Enabling RoCEv2 and connecting to IPv6 targets

Narayan Ayalasomayajula narayan.ayalasomayajula at kazan-networks.com
Thu Dec 22 06:13:40 PST 2016


Hi Sagi,

Thanks for the pointer. I will try out these patches and will let you know how it goes.

Narayan

-----Original Message-----
From: Sagi Grimberg [mailto:sagi at lightbitslabs.com] On Behalf Of Sagi Grimberg
Sent: Thursday, December 22, 2016 5:04 AM
To: Narayan Ayalasomayajula <narayan.ayalasomayajula at kazan-networks.com>; linux-nvme at lists.infradead.org
Subject: Re: Enabling RoCEv2 and connecting to IPv6 targets



On 15/12/16 21:13, Narayan Ayalasomayajula wrote:
> All,
>
> I am attempting to enable connecting to IPv6 NVMe-oF targets (not the Linux NVMe-oF target) as well as enable RoCEv2 and have a couple of questions:
>
> 1.  With regards to IPv6, I tried the following syntax in the "echo" command (executed on a Ubuntu Host running the 4.8.0-rc22 version of the kernel) and got the following error message:
>
> 	echo "traddr=fe80::0c6:11ff:fe41:0516,transport=rdma,trsvcid=4420,nqn=nqn.kazannet.0" > /dev/nvme-fabrics
> 	bash: echo: write error: Invalid argument
>
> 	dmesg log indicates:
>
> 	nvme_rdma: malformed IP address passed: fe80::0c6:11ff:fe41:0516
>
> Is the support for connecting to IPv6 NVMe-oF targets not available in  the 4.8 version of the kernel?
>
> 2.  With regards to RoCEv2, I need to select/configure the appropriate GID on the Host NVMe-oF network interface but have not found a way to do so. I see the following example for IB at (https://community.mellanox.com/docs/DOC-2415):
>
> 	ib_send_bw -x 1
>
> How do I do this for NVMe-oF?
>
> Sorry if I am missing something very obvious - any guidance is appreciated.

Hi Narayan,

You're not missing anything obvious.

We actually had this discussion and proposed some patches to add ipv6 support, see thread at:
http://lists.infradead.org/pipermail/linux-nvme/2016-July/thread.html#5572

starts with "[PATCH 2/2] nvme-rdma: Add handling for connecting to IPv6 targets".

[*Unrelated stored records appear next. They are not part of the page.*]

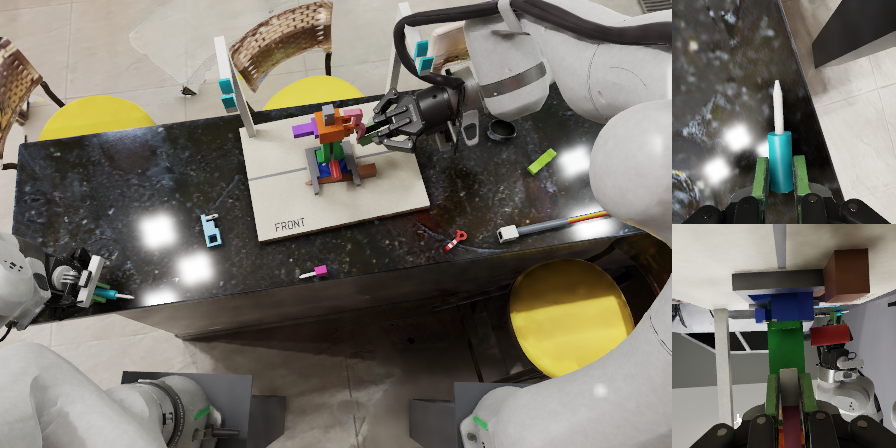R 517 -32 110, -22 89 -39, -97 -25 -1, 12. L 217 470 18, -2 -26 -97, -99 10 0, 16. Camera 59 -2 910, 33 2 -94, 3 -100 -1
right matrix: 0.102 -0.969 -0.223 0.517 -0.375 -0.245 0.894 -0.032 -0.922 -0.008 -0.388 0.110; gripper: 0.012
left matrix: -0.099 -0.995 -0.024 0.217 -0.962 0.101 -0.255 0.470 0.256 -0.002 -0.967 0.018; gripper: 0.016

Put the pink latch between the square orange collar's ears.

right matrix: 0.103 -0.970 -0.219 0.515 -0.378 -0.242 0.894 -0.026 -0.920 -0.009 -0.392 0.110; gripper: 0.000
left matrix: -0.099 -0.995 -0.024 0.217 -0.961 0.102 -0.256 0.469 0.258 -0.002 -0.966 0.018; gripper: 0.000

I recall that the conclusion was to come up with a generic addition.

CC'ing Roland...

Can you try with the below three patches applied?

[1] host side:
--
From: Roland Dreier <roland at purestorage.com>

If a target address does not parse as IPv4, try parsing it as IPv6 (including handling '%<scope-id>' suffixes for link-local addresses).

Signed-off-by: Roland Dreier <roland at purestorage.com>
---
  drivers/nvme/host/rdma.c | 55 
++++++++++++++++++++++++++++++++++++++----------
  1 file changed, 44 insertions(+), 11 deletions(-)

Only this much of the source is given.